As he watches the number of vaccinated people tick up, Sweat is also looking at the role of natural immunity in getting us closer to possible herd immunity. People who have had COVID may keep antibodies to the coronavirus for at least five months. The degree of immunity is affected by the severity of infection, the person’s age and other factors.

But Sweat said new research does appear to confirm that natural immunity works. “There have been a couple of high-quality, very prominent studies that came out in the past few weeks — one in Denmark and one in the U.K. — using huge numbers of people, tracking breakthrough infections for people who already had an infection and also looking at infection rates among people who've been vaccinated.”

Their conclusion: “I think the message, at least based on these two studies, is natural immunity seems to be as effective as vaccination,” Sweat said.

But that message comes with some important caveats. “Seems to be” isn’t the same thing as “is definitely” Sweat said. He brought up four key points.

  • Vaccines have been proved to reduce the severity of, hospitalization rate related to and mortality from COVID-19.  We do not have evidence that natural immunity has the same benefit.
  • Vaccines are highly effective against the current variants in circulation. We do not know if natural immunity is effective against variants.
  • Vaccines work well for all age groups. Natural immunity has been shown to be much less effective among people 65 years and older.
  • Many people mistakenly think that they have had COVID-19 in the past. If you avoid vaccination because of this, it is very risky.

Sweat’s team at MUSC has been calculating immunity estimates for every county in South Carolina. The current statewide estimate is 66%. That number goes up and down as people who had COVID more than five months ago are no longer considered immune.

Jane Kelly, M.D., an assistant epidemiologist with SCDHEC, called Sweat’s work high quality. “I’m excited by this analysis, but we don't know enough yet about duration of immunity. I am concerned that people will think they will be long-term protected by natural infection, but we don't have definitive proof of this," she said.

Using what has been proved, Sweat did some extra analysis this week on South Carolina data, looking at the impact of both vaccinations and natural immunity.

First, when it comes to vaccinations, the shots clearly make a difference. “We compared the 30 counties that have less than 40% vaccination immunity to the 16 counties that have 40% or more vaccination, and we looked at the growth rate over the past 14 days,” Sweat said.

“Those with lower vaccination saw 17% growth. But the counties with 40% or more vaccination went down about 17%. So the virus is clearly spreading more easily in places with lower vaccinations.”

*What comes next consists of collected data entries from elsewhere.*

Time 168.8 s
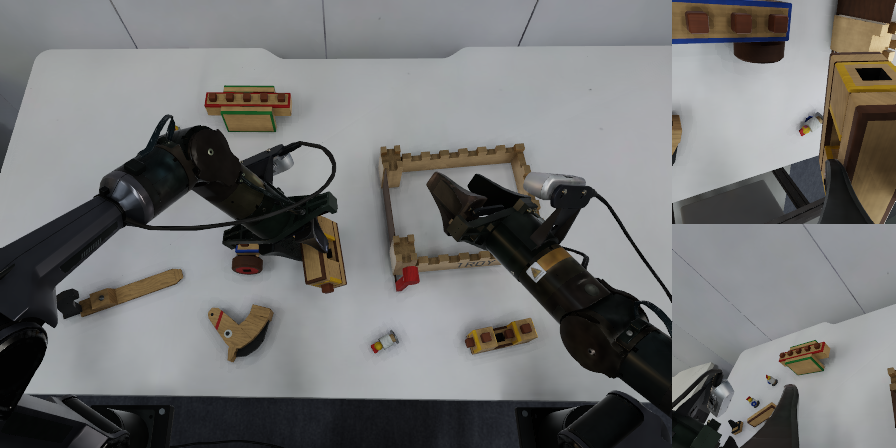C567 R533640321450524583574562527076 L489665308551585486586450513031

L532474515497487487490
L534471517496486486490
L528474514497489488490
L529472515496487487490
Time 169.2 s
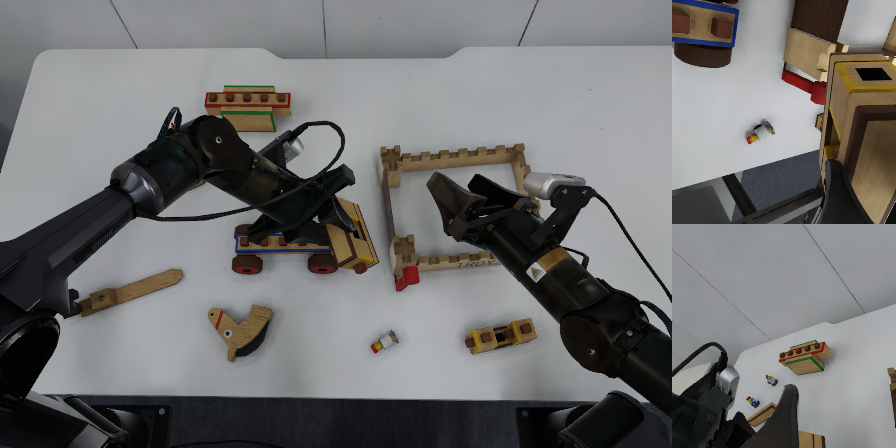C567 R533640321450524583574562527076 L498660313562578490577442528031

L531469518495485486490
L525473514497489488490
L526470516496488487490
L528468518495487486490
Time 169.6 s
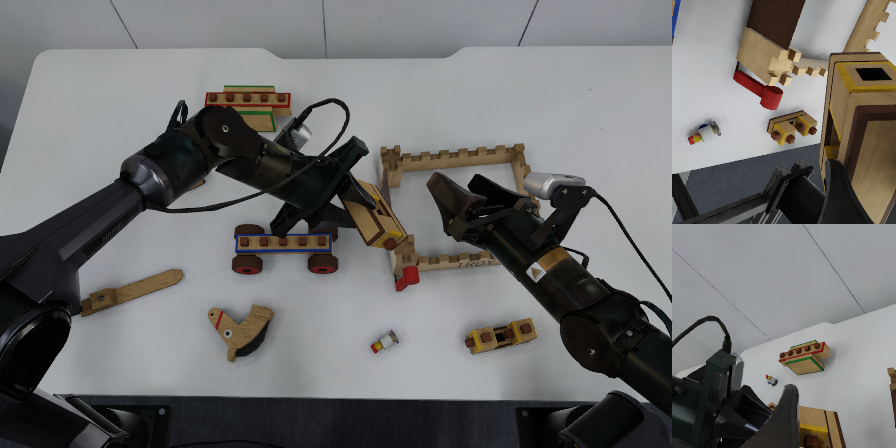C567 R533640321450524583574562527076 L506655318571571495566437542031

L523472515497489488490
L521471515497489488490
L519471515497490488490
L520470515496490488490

Not surprising, right? But then he looked at natural immunity in a separate calculation. “In the eight counties that have less than 20% natural immunity, the growth rate in the past 14 days was up an average of 68%,” Sweat said.

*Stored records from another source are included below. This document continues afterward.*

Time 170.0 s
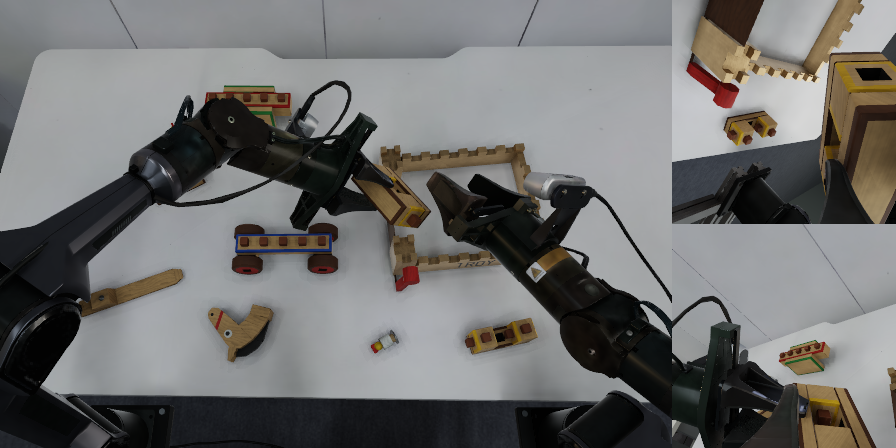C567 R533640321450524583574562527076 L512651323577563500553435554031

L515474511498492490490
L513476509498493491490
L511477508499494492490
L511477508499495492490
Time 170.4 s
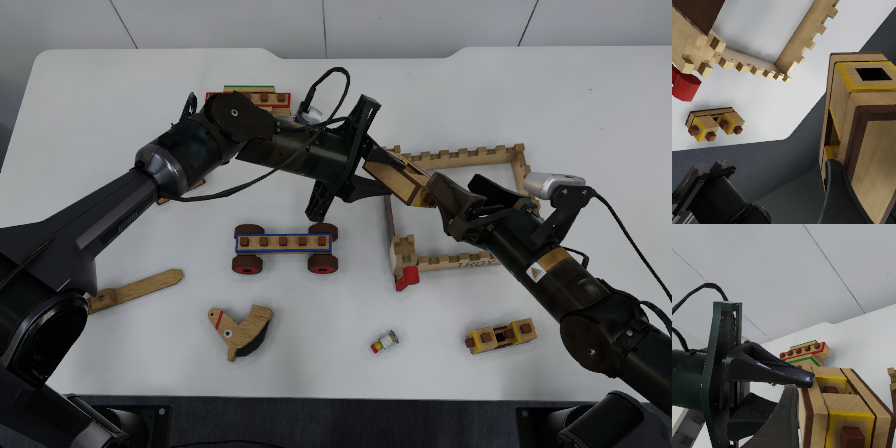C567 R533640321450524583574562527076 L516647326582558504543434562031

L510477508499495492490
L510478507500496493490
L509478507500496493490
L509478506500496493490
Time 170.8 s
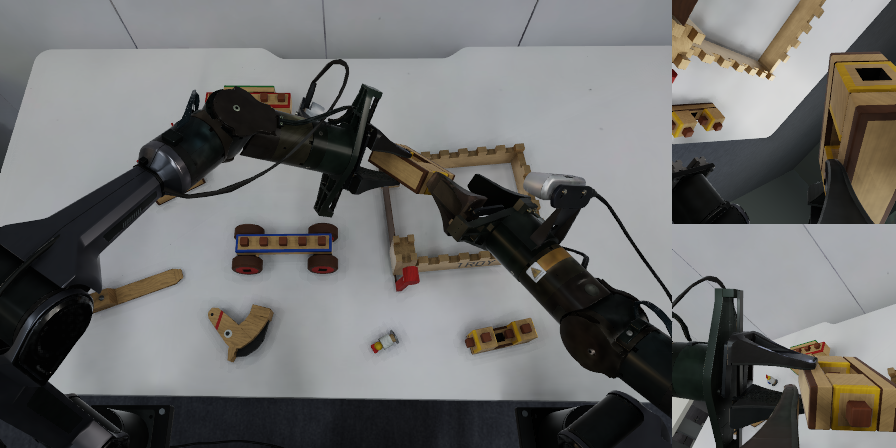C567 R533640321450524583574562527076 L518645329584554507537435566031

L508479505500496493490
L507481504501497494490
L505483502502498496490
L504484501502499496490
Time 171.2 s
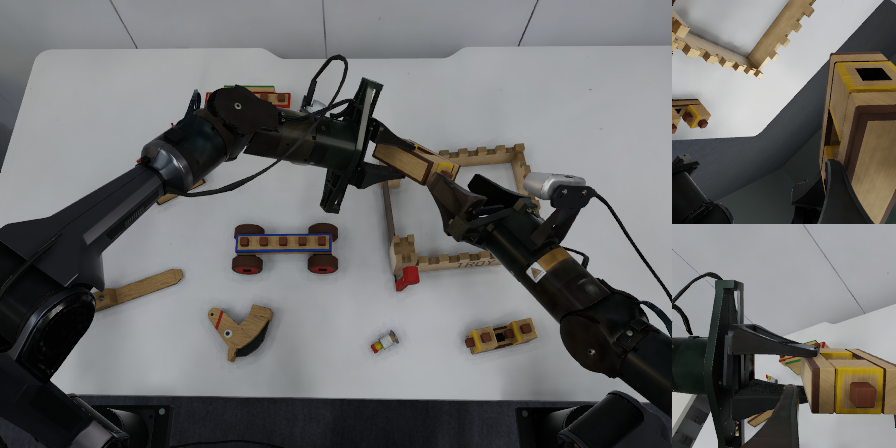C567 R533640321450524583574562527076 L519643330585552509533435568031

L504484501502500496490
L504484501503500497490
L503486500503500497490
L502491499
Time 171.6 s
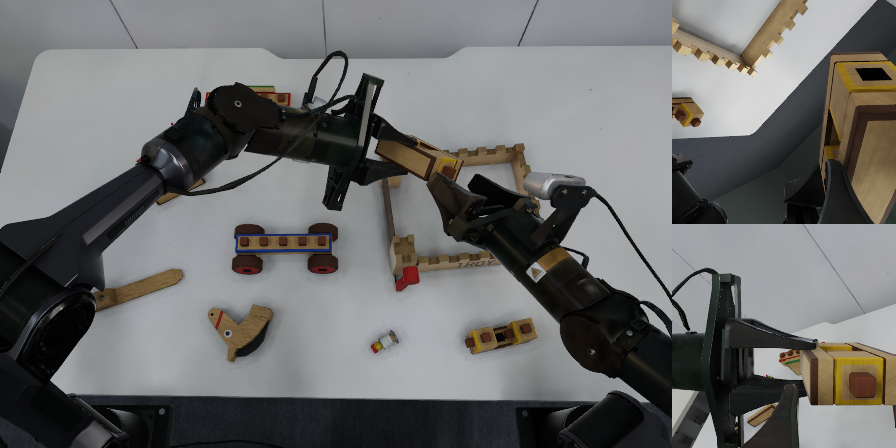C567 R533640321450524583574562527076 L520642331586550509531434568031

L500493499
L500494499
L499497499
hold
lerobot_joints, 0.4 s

“But in the 38 counties where there's 20% or more natural immunity, the growth rate declined by 8%.”

Finally, Sweat looked at the effect of vaccines and natural immunity combined. His conclusion: “Vaccination immunity is really working. Natural immunity is working almost as well. And when you combine the two, you can get an even better effect.”

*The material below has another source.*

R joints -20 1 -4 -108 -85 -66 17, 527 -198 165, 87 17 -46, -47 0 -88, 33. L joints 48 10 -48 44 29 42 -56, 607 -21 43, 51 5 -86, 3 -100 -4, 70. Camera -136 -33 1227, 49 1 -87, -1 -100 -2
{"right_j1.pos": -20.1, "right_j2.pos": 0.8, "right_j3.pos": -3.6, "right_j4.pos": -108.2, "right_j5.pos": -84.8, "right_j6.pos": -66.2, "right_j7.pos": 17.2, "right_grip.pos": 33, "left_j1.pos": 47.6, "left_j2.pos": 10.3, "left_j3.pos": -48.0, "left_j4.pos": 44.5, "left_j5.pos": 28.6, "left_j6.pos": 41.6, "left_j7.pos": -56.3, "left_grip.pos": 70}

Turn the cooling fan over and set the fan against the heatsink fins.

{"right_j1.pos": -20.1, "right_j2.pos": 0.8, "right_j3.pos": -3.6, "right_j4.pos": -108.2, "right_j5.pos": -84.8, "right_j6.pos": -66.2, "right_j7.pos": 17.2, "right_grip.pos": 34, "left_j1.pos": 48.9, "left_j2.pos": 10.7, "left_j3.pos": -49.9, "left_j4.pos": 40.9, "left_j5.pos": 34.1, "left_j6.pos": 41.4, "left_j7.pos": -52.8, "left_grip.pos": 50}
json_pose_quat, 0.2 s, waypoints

All of the findings were statistically significant, Sweat said, meaning they were caused by something other than chance. 

He said everyone who can get vaccinated, should. 

Kelly said about 200,000 people across South Carolina are overdue for their second dose of Pfizer or Moderna. “A frequent comment I hear that surprised me was people saying, ‘I haven’t gotten my second dose because I’m waiting to get the booster for the variant.’ But the vaccines we have right now work against the variants. All of our vaccines are highly effective in preventing severe disease and death,” Kelly said.

And Sweat said people who haven’t had a COVID vaccine or been infected within the past five months are especially vulnerable now. The number of cases per 100,000 people is holding steady — even as more people get vaccinated. “All these infections are now getting more and more clustered in a shrinking group of people, suggesting to me that the seriousness of the epidemic is really bad for people without immunity.”